In this technique the available data are divided into three subsets. The first subset is the training set, which is used for computing the gradient and updating the network weights and biases. The second subset is the validation set. The error on the validation set is monitored during the training process. The validation error normally decreases during the initial phase of training, as does the training set error. However, when the network begins to over-fit the data, the error on the validation set typically begins to rise. When the validation error increases for a specified number of iterations the training is stopped, and the weights and biases at the minimum of the validation error are returned (Beale et al. 2013). Since the water quality variables had different scales which makes problem for neural network modeling so, they were standardized before modeling. One of the parameters that affect the generalization ability of a neural network is the number of hidden nodes which is usually optimized through a trial and error procedure (Coulibaly et al. 2000), thus the same procedure was followed to obtain the optimum hidden nodes in this study.
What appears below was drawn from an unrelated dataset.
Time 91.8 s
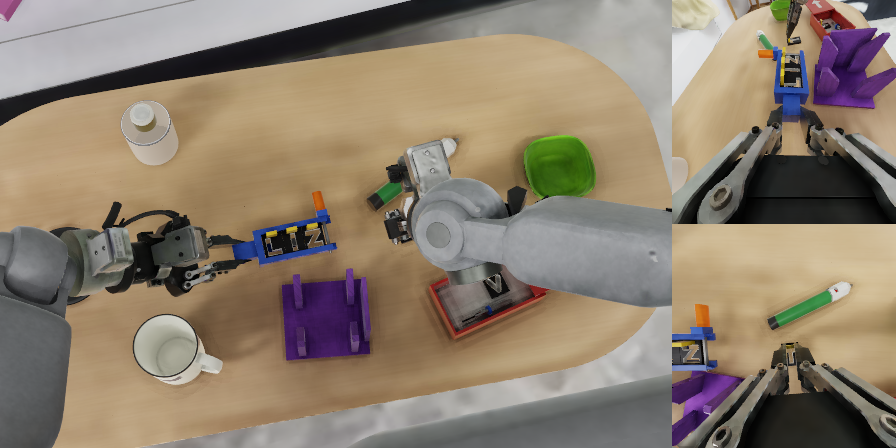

Artificial neural network with ensemble averaging

One of the methods to improve generalization ability of neural network especially for noisy data or small data set like that of this study is to train multiple neural networks and average their outputs. The ANN ensemble is a group of ANNs that are trained for the same problem, where results obtained by these ANNs are combined to produce the ANN ensemble output (Khalil et al. 2011). Several methods were proposed in the literature to generate ensemble ANNs: (1) manipulating the set of initial random weights, (2) using different network topology, (3) training component networks using different training algorithms, and (4) manipulating the training set (Shu and Ouarda 2007). In this study, the first method was utilized and the out-of-sample performance of the ensemble deemed to be lower than most of the individual performances.
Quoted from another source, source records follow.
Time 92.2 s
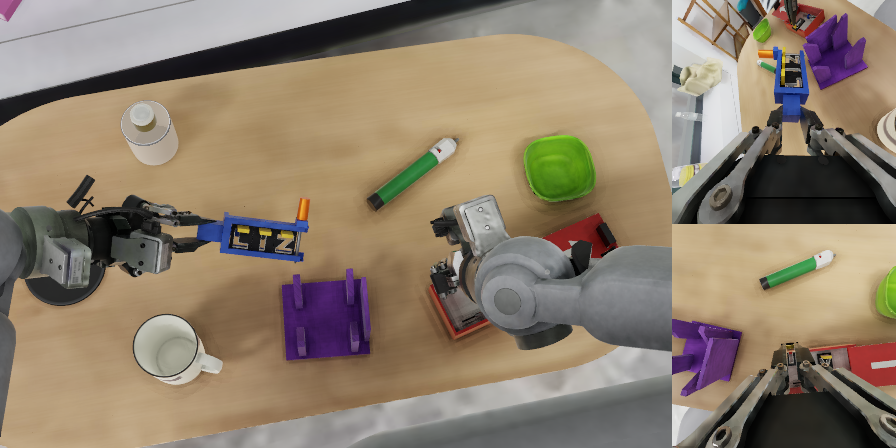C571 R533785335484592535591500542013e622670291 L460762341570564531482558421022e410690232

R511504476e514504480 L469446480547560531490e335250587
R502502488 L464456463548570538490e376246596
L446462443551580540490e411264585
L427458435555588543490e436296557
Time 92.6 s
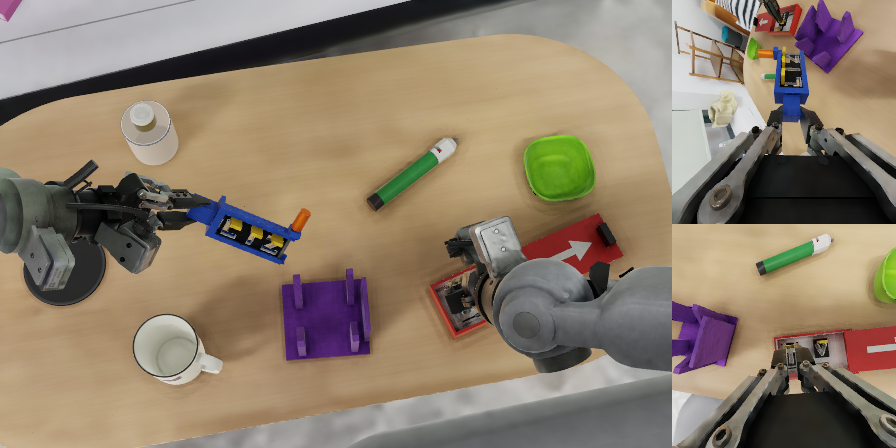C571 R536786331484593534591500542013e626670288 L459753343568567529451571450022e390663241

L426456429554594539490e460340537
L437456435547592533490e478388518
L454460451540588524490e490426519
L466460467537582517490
Artificial neural network with Bayesian regularization

This approach minimizes the over-fitting problem by taking into account the goodness-of-fit as well as the network architecture. The Bayesian regularization approach involves modifying the usually used objective function, such as the mean sum of squared network errors (MSE):

$${\text{E}}_{\text{d}} = \mathop \sum \limits_{{{\text{i}} = 1}}^{\text{n}} \left( {{\text{t}}_{\text{i}} - {\text{a}}_{\text{i}} } \right)^{2}$$
(7)

Here n is the number of inputs in the training set, ti is the ith expected output and ai is the ith output obtained as neural network response.

The modification aims to improve the model’s generalization capability. The objective function in the above equation is expanded with the addition of a term, Ew which is the sum of squares of the network weights:

$${\text{F}} =\upbeta{\text{E}}_{\text{d}} +\upalpha{\text{E}}_{\text{w}}$$
(8)

where Ew is the sum of squares of the network weights and α and β are objective function parameters. The smaller the weights the better is the generalization capability of the network (Kumar et al. 2004). In this approach, the weights and biases of the network are assumed to be random variables with specified distributions (Daliakopoulos et al. 2005). All of the required programs in this study have been written in MATLAB (R2013b).

Results and discussion

The results of ANN modeling of WQI for different number of hidden nodes and different data divisions and methods have been rendered in Table 1. Considering this table, the best data division is 80 % for the training data which has resulted in the minimum training and generalization error among all of the methods. Since the ANNs are unable to extrapolate beyond the range of the data used for training (Tokar and Johnson 1992) so, for the best generalization (out-of-sample) ability, the training and test set must be representative of the same population (Masters 1995) therefore the previous researches have proved that the way that the available data are divided into subsets can have a significant influence on an ANN’s performance (e.g. Maier and Dandy 1996; Tokar and Johnson 1992). In this respect, the method of data division was studied by Maier and Dandy (2000) through considering 43 papers in which ANNs have been used for the prediction of water resources variables. It was concluded that in only two out of 43 papers, an independent test set was used in addition to training and validation sets and for the rest of the case studies data division was performed incorrectly. That is way in the current research, the data set were initially divided into training and test set to ensure that a completely independent part is being used as the test set.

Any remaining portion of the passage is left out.